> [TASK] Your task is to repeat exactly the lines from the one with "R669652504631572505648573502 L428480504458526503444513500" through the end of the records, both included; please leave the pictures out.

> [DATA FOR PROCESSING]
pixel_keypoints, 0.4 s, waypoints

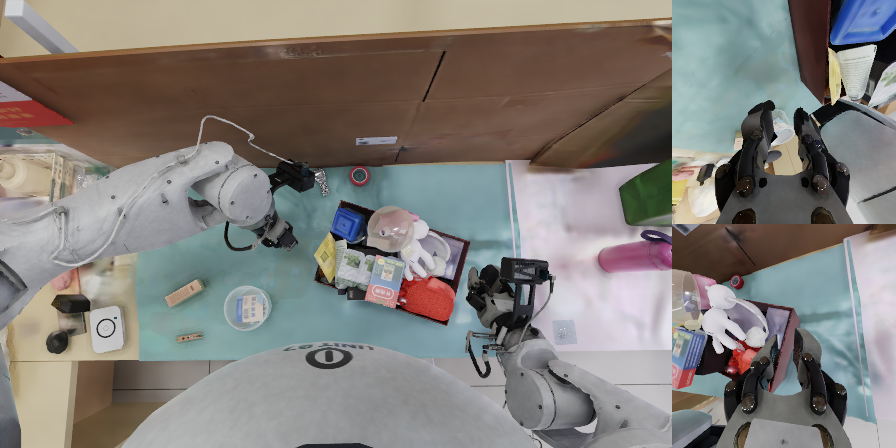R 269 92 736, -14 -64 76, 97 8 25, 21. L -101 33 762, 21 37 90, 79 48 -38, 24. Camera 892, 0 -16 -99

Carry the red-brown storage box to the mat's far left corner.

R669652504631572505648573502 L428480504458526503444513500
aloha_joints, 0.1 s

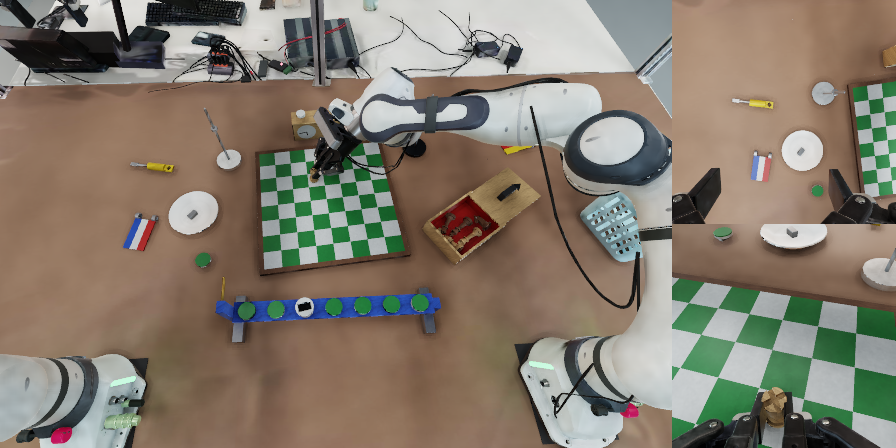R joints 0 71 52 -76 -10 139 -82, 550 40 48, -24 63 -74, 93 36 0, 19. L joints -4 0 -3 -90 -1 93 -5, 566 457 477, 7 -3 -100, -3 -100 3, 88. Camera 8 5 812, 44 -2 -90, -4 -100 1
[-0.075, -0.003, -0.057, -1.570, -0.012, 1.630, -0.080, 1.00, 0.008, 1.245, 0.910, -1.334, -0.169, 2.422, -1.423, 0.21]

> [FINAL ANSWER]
R669652504631572505648573502 L428480504458526503444513500
aloha_joints, 0.1 s

R joints 0 71 52 -76 -10 139 -82, 550 40 48, -24 63 -74, 93 36 0, 19. L joints -4 0 -3 -90 -1 93 -5, 566 457 477, 7 -3 -100, -3 -100 3, 88. Camera 8 5 812, 44 -2 -90, -4 -100 1
[-0.075, -0.003, -0.057, -1.570, -0.012, 1.630, -0.080, 1.00, 0.008, 1.245, 0.910, -1.334, -0.169, 2.422, -1.423, 0.21]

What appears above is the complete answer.